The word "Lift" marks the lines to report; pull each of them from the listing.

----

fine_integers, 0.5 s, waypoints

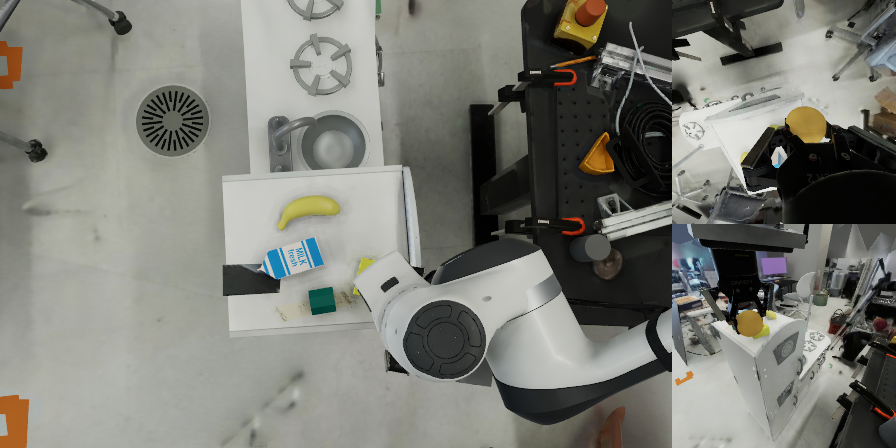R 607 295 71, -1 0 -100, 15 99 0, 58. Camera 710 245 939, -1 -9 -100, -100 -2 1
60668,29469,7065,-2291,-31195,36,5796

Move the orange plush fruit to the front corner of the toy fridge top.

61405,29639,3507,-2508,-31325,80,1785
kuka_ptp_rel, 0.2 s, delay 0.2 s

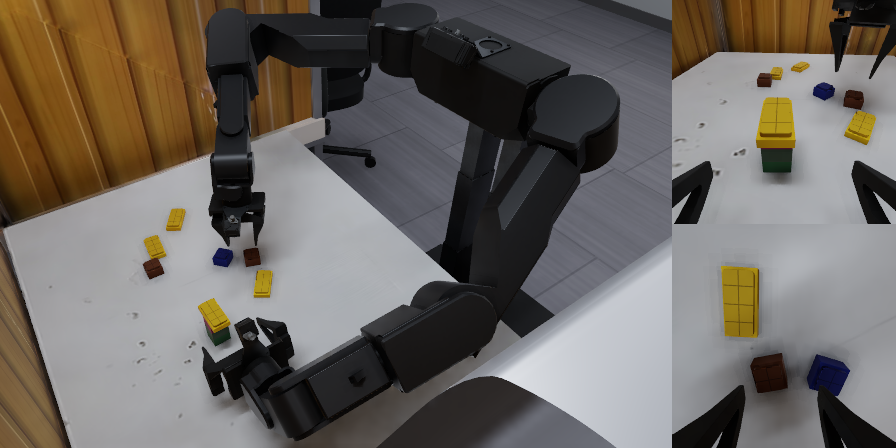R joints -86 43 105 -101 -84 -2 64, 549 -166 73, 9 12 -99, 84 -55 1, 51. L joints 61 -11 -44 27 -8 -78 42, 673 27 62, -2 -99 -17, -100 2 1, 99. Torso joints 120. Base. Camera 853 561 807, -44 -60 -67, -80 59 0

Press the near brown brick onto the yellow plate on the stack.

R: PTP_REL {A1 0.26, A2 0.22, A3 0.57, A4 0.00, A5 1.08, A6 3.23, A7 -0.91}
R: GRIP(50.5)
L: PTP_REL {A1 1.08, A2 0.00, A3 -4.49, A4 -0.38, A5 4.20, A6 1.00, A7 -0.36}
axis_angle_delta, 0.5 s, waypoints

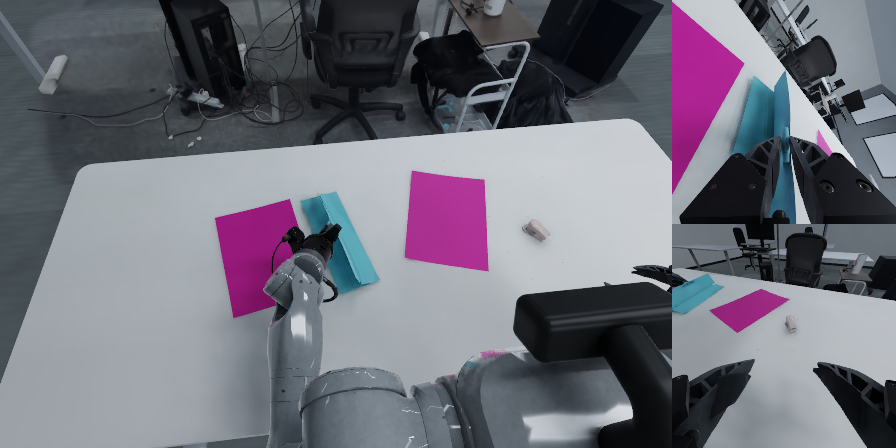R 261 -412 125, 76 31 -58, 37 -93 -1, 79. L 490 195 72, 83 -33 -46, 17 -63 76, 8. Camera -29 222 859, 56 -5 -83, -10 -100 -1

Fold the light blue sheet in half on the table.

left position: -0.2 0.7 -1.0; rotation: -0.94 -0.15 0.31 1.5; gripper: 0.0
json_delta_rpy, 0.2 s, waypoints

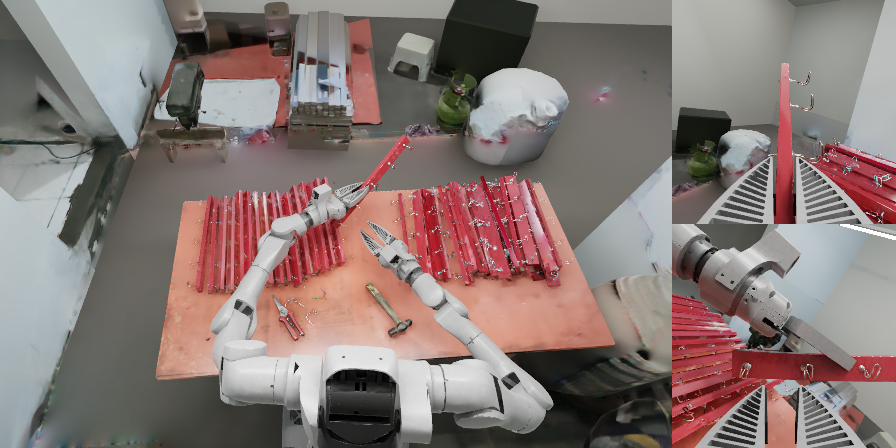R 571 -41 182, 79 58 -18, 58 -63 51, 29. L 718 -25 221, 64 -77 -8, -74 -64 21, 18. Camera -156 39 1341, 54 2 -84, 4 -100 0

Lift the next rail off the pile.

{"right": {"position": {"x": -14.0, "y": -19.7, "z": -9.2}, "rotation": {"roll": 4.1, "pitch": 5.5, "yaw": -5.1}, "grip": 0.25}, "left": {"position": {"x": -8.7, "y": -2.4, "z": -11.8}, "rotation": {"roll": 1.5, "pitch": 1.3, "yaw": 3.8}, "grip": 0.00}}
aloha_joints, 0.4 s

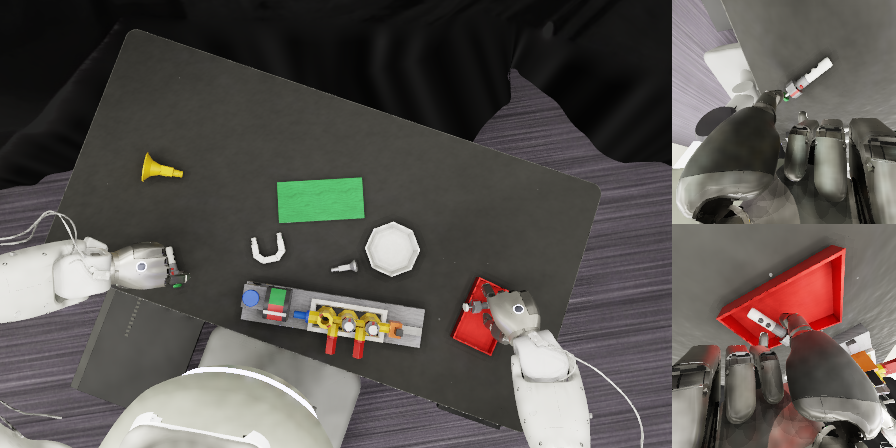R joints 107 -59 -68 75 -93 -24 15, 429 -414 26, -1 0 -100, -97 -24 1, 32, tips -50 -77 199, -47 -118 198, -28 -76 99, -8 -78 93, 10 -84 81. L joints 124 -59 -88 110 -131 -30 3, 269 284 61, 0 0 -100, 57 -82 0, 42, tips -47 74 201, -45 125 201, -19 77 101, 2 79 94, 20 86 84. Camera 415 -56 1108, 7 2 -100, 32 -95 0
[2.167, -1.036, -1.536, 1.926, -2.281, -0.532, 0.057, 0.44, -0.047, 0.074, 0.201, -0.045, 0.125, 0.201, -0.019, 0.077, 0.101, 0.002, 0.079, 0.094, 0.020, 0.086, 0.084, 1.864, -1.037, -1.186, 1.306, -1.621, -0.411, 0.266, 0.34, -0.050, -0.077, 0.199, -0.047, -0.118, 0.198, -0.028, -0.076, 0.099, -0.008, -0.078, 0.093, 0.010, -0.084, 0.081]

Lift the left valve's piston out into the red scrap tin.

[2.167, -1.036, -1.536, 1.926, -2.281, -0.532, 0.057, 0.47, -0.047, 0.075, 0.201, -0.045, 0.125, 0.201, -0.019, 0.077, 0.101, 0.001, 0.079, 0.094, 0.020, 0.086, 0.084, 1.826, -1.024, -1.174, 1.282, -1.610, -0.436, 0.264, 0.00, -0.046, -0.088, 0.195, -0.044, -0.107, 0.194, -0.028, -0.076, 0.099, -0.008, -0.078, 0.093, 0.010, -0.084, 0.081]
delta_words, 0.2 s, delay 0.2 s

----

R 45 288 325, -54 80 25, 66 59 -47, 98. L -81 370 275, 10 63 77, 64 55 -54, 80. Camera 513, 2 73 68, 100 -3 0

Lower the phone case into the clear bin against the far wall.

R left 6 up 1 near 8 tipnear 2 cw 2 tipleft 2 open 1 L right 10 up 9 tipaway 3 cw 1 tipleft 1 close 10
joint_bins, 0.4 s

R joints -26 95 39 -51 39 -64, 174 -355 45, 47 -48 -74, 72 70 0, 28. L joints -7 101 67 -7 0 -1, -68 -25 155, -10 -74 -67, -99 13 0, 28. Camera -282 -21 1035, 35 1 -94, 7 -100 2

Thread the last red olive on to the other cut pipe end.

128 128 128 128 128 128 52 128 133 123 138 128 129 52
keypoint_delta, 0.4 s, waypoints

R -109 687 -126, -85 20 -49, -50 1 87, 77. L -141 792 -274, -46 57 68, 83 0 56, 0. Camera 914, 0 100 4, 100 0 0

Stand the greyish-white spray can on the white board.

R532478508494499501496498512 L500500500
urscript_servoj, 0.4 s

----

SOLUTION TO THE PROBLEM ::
Lift the next rail off the pile.
Lift the left valve's piston out into the red scrap tin.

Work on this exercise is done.